When I'm working on a new design I usually sacrifice one card for practice. In this case I had the first card that was done on a purple background and it was a fail. But I knew I'd need a practice piece and saved it. This one is helping me work through the threads and techniques that I want to use. I'd love to have these done my Monday.
I didn't do any quilting yesterday because it was "dyeing day". It's gotten cold here so Chris made a fire in the wood stove and I was quite toasty dyeing 35 yards of fabric. But over the past week I have been slowly working on the first set of my Christmas cards made with these sun printed stags. I'm planning to finish them up today. But I'm trying to figure out if they need anything else.
Last year I made this card and decorated the antlers with Christmas ornaments. I was thinking that I might do something similar this year but the more I look at them the more I think they are perfectly fine as is. They seem a little too stately tart up with tinsel.
What do you think?
I started these cards before I got sick and they just needed a little finishing. I was able to get that done yesterday.
These scraps from the Maine applecore quilt (that is only cut out at this point) were haunting me. There's too much good stuff here to throw them out and, you know, that means postcards or placemats....or both!
I had these screen printed dragonflies and some autumnal hand dyed braid.

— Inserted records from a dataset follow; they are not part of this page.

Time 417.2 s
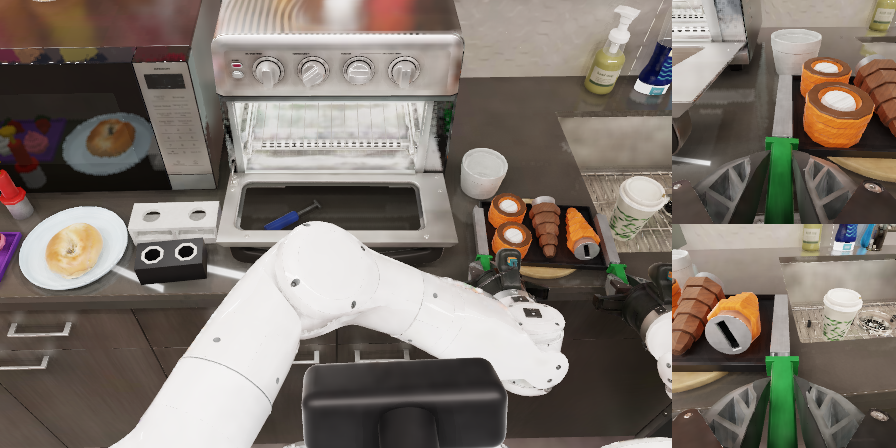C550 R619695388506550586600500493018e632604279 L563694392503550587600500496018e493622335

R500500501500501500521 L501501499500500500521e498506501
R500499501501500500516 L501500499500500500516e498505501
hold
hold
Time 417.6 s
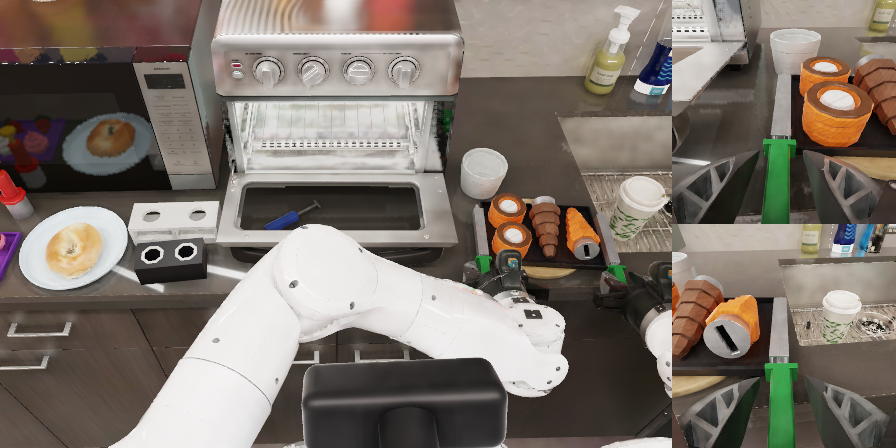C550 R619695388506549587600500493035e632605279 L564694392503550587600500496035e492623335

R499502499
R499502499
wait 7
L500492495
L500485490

Well that just screams for crazy quilted postcards and that's what I did.
The braid added a nice element. Well, I think it does anyway. The wavy braid in the middle is the same as the flat braid with one of the threads pulled. This is YLI Quilt Highlights and I love working with it. I even bought a Christmasy metallic one to use for some holiday cards.

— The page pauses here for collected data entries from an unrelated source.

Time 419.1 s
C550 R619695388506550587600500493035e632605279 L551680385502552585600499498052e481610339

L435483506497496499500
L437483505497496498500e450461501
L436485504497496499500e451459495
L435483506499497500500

I usually don't like variegated threads for edging but, in this case, I think it works perfectly. These cards will be for our Airbnb guests.
I told you that I was on a roll with postcards! These are really similar to the kitty postcards.

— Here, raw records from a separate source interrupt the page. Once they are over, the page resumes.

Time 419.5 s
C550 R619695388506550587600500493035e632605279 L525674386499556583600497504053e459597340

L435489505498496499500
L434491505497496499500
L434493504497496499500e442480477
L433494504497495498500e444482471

As with the kitty cards I started with a sunprinted stencil image and hand dyed velvet for the background.
Before I go into how I made these let just admit here that, yes, these would have been easier to simply stencil with paint than sunprint. But I was in sunprinting mood this summer so that's what happened. I could see stenciling these with different colors of paint for a totally different look.
These cards definitely needed something other than the cake slapped on the background. I started with ribbon and thought about yellow to highlight the candle flames.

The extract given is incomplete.